In the present study, proportions of the equivocal category decreased in the order of LR-TR, mLR-TR(TP), and mLR-TR(AF) criteria. Given that the equivocal category indicates that the radiologist is not confident whether the observation is viable or nonviable, our study results suggest that the mLR-TR(AF) algorithm may enable a more confident diagnosis for tumor viability by comprehensive interpretation of multiparametric Gd-EOB-MRI. In clinical practice, assignment of the equivocal category might pose the need for alternative or short-term follow-up imaging study, leading to delayed management decision. Therefore, for timely and confident management decision, mLR-TR(AF), which can reduce the frequency of equivocal category assignment without loss of diagnostic accuracy, is of great clinical value. Moreover, our study showed that interobserver agreement for category assignment was good in mLR-TR(AF), whereas it was moderate in LR-TR. Given that interobserver reliability is critical for a consistent interpretation of tumor response, mLR-TR(AF) may be more appropriate in multicenter studies for patient allocation or outcome analysis; however, it should be further validated.

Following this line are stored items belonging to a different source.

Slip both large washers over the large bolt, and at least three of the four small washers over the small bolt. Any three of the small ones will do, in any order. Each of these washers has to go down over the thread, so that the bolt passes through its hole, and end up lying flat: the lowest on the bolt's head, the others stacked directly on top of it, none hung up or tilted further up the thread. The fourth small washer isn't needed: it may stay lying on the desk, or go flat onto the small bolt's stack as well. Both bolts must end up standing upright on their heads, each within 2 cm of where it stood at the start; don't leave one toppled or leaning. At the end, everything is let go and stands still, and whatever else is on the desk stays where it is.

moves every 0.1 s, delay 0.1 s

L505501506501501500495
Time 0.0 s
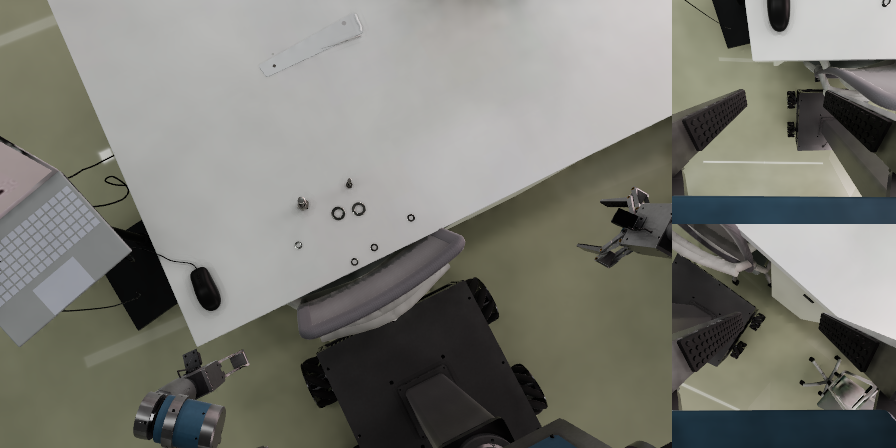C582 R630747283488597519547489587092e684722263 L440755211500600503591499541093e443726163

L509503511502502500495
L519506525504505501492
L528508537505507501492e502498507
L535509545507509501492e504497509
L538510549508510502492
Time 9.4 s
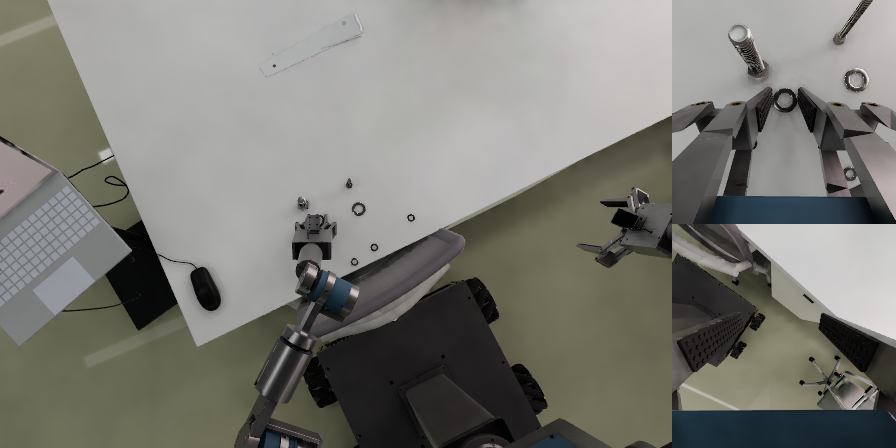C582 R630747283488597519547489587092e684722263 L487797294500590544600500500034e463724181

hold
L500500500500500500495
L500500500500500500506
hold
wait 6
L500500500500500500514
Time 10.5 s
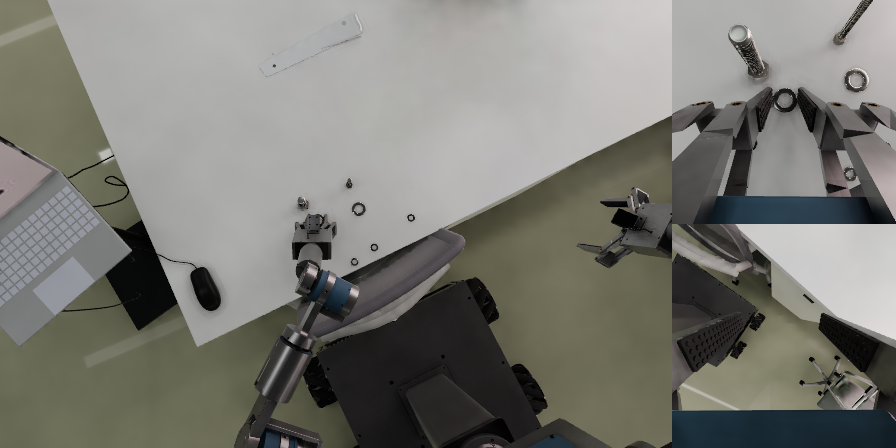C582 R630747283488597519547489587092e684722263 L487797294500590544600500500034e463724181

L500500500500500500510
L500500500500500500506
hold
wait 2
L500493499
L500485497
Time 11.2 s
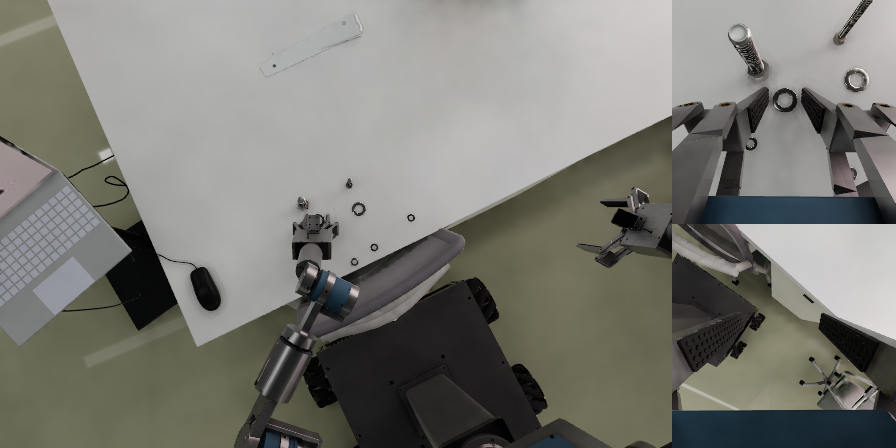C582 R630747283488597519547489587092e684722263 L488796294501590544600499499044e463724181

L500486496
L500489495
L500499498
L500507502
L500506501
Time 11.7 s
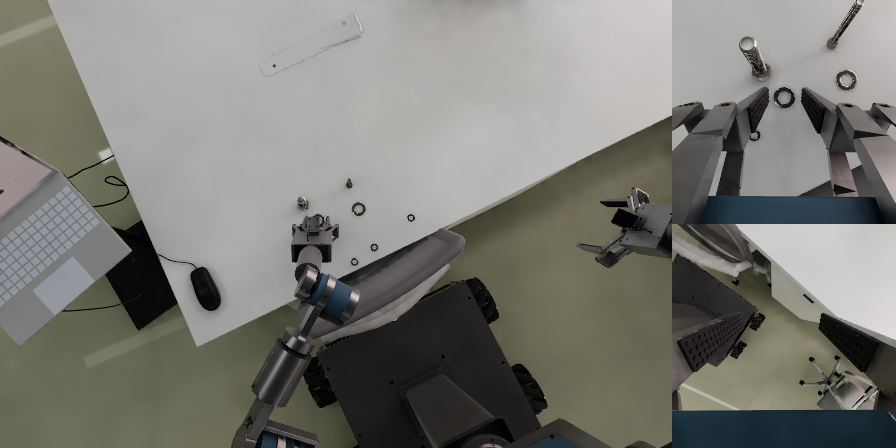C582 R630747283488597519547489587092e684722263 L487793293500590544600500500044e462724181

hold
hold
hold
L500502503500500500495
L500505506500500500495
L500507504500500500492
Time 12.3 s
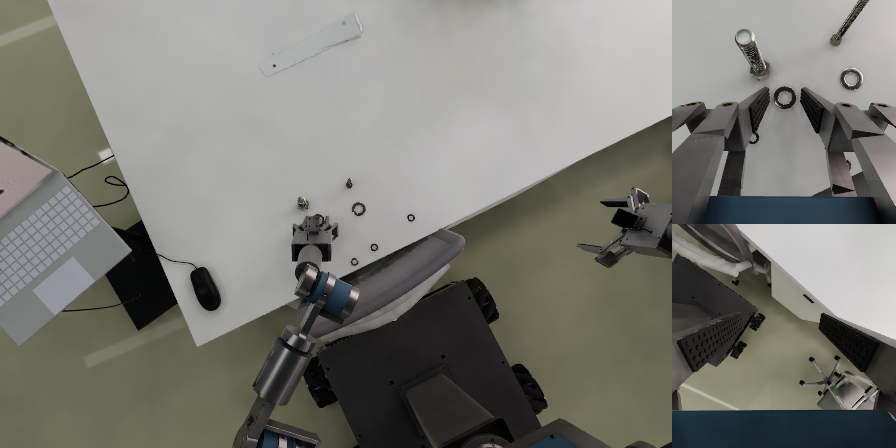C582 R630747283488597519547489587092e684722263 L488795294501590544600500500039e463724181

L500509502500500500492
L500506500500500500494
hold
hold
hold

Our study has several limitations. First, this retrospective study had partial verification bias, as the diagnostic performance was assessed only in those with reference standards for tumor viability. Second, while we only included treated observations by RFA or TACE, i.e., more conventional LRTs, the LR-TR algorithm can also be applied in other LRTs such as microwave ablation, radioembolization, and external beam radiation therapy. Therefore, further studies are needed for those newer treatment methods. Third, as mentioned in the “Materials and methods,” this study did not include pretreatment images and, therefore, lacks the validation of the LR-TR-viable criteria regarding “enhancement similar to pretreatment.” Fourth, we only assessed Gd-EOB-MRI and lacked comparison with other imaging modalities such as dynamic contrast-enhanced CT and MRI with extracellular contrast agents. Intraindividual comparison studies are required to compare the diagnostic performance of LR-TR according to imaging modalities.

In conclusion, the LR-TR algorithm showed high specificity but limited sensitivity for detection of viable tumors in Gd-EOB-MRI. The addition of ancillary features favoring malignancy in general or favoring benignity in the category adjustment resulted in a more sensitive and confident diagnosis of viable tumors, without significant loss of specificity.